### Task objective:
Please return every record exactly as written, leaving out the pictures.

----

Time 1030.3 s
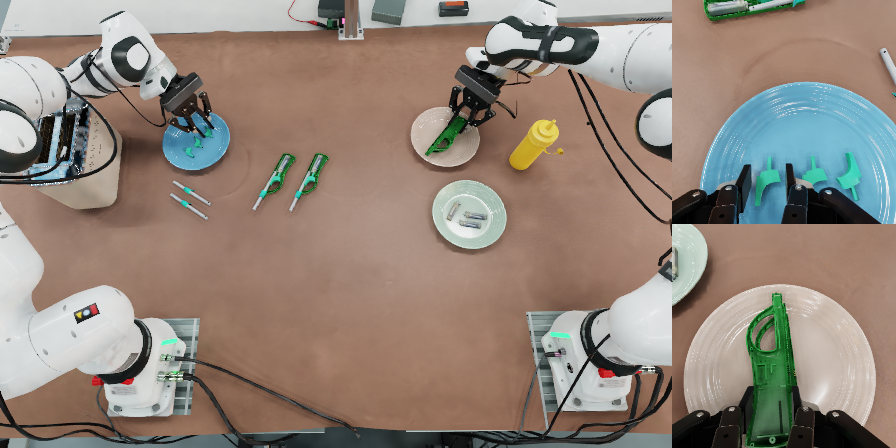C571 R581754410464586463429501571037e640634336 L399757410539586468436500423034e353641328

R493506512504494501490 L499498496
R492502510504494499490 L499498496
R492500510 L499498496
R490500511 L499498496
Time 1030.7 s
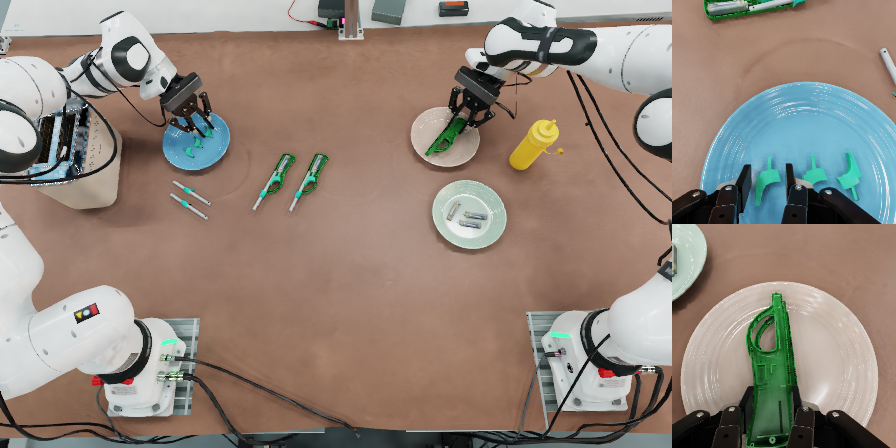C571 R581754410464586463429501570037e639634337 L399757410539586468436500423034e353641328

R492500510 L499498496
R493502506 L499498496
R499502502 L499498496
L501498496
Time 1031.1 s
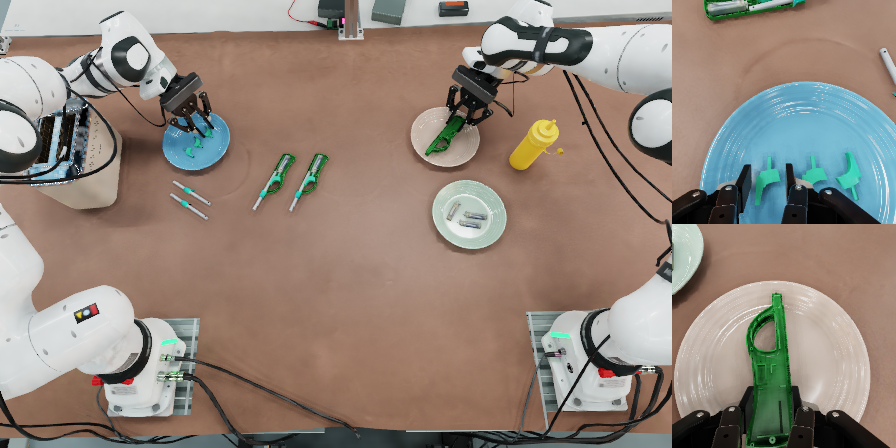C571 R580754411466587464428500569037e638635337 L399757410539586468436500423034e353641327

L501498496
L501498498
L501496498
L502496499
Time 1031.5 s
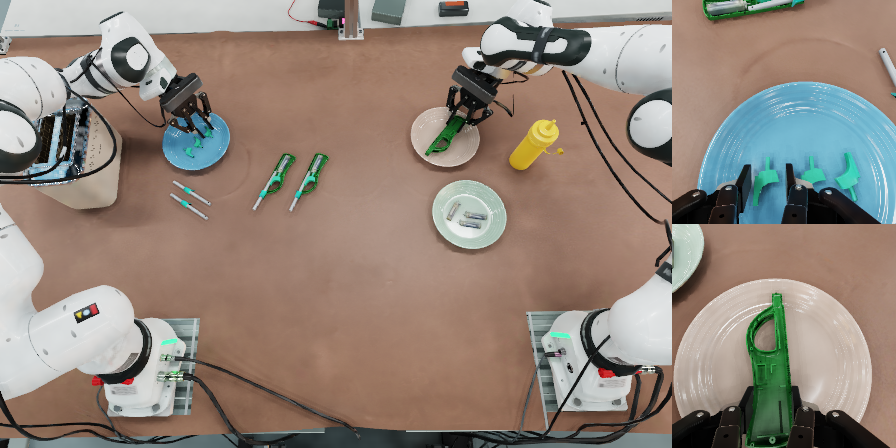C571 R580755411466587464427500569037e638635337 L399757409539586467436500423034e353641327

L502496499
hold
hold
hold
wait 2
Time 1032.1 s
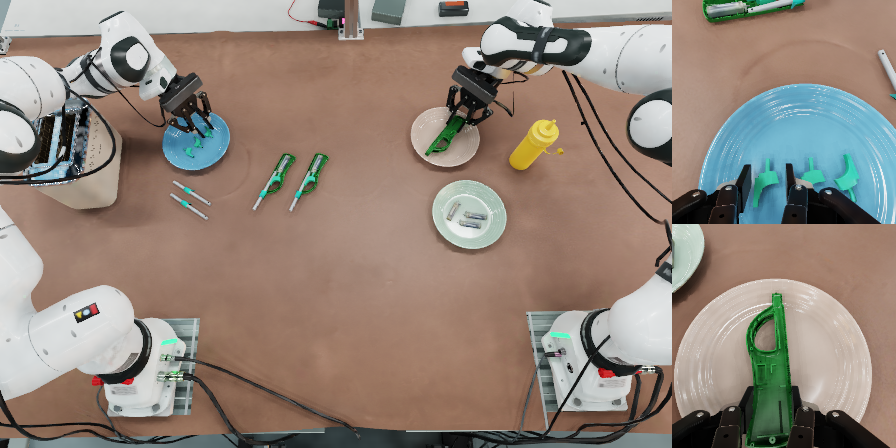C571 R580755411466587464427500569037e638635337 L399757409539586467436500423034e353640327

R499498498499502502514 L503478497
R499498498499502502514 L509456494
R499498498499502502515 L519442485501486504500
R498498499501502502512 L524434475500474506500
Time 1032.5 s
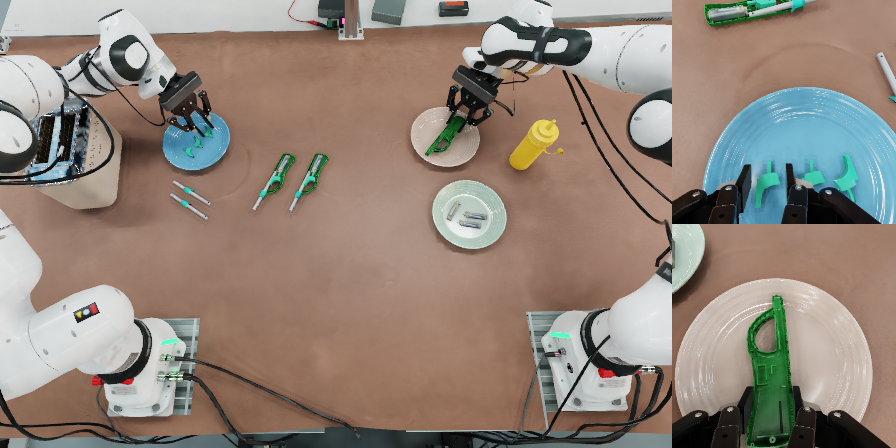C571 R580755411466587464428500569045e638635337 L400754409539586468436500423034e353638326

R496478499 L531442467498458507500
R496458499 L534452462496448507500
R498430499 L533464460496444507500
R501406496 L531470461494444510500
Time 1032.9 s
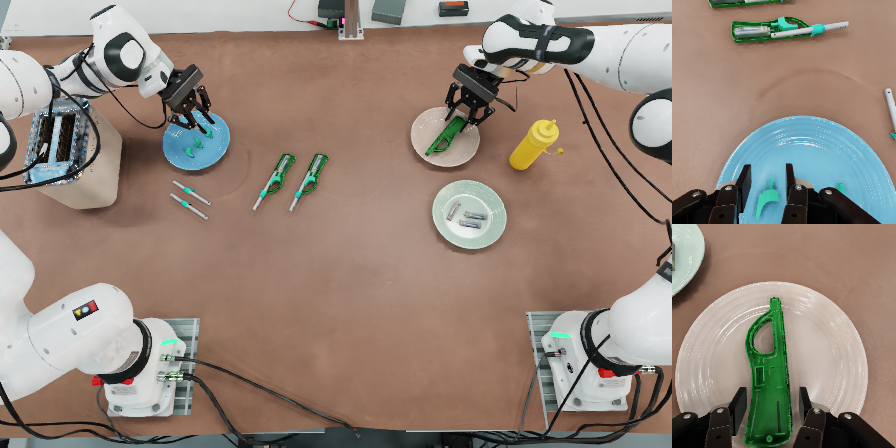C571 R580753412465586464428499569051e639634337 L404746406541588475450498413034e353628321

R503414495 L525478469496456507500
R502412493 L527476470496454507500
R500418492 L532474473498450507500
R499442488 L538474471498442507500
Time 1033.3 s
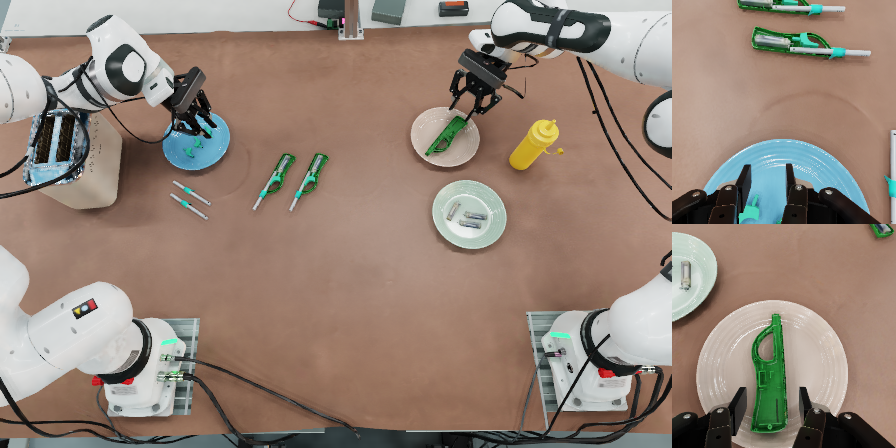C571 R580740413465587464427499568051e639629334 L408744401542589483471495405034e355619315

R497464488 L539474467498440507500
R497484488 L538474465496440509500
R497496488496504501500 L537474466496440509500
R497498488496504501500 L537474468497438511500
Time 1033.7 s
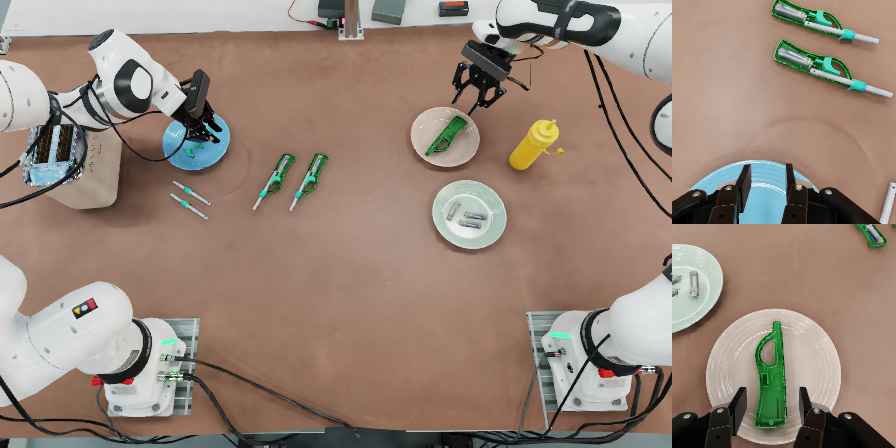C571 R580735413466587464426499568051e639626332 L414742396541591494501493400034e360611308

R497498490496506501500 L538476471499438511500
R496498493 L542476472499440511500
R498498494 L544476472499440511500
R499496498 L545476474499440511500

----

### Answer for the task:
Time 1030.3 s
C571 R581754410464586463429501571037e640634336 L399757410539586468436500423034e353641328

R493506512504494501490 L499498496
R492502510504494499490 L499498496
R492500510 L499498496
R490500511 L499498496
Time 1030.7 s
C571 R581754410464586463429501570037e639634337 L399757410539586468436500423034e353641328

R492500510 L499498496
R493502506 L499498496
R499502502 L499498496
L501498496
Time 1031.1 s
C571 R580754411466587464428500569037e638635337 L399757410539586468436500423034e353641327

L501498496
L501498498
L501496498
L502496499
Time 1031.5 s
C571 R580755411466587464427500569037e638635337 L399757409539586467436500423034e353641327

L502496499
hold
hold
hold
wait 2
Time 1032.1 s
C571 R580755411466587464427500569037e638635337 L399757409539586467436500423034e353640327

R499498498499502502514 L503478497
R499498498499502502514 L509456494
R499498498499502502515 L519442485501486504500
R498498499501502502512 L524434475500474506500
Time 1032.5 s
C571 R580755411466587464428500569045e638635337 L400754409539586468436500423034e353638326

R496478499 L531442467498458507500
R496458499 L534452462496448507500
R498430499 L533464460496444507500
R501406496 L531470461494444510500
Time 1032.9 s
C571 R580753412465586464428499569051e639634337 L404746406541588475450498413034e353628321

R503414495 L525478469496456507500
R502412493 L527476470496454507500
R500418492 L532474473498450507500
R499442488 L538474471498442507500
Time 1033.3 s
C571 R580740413465587464427499568051e639629334 L408744401542589483471495405034e355619315

R497464488 L539474467498440507500
R497484488 L538474465496440509500
R497496488496504501500 L537474466496440509500
R497498488496504501500 L537474468497438511500
Time 1033.7 s
C571 R580735413466587464426499568051e639626332 L414742396541591494501493400034e360611308

R497498490496506501500 L538476471499438511500
R496498493 L542476472499440511500
R498498494 L544476472499440511500
R499496498 L545476474499440511500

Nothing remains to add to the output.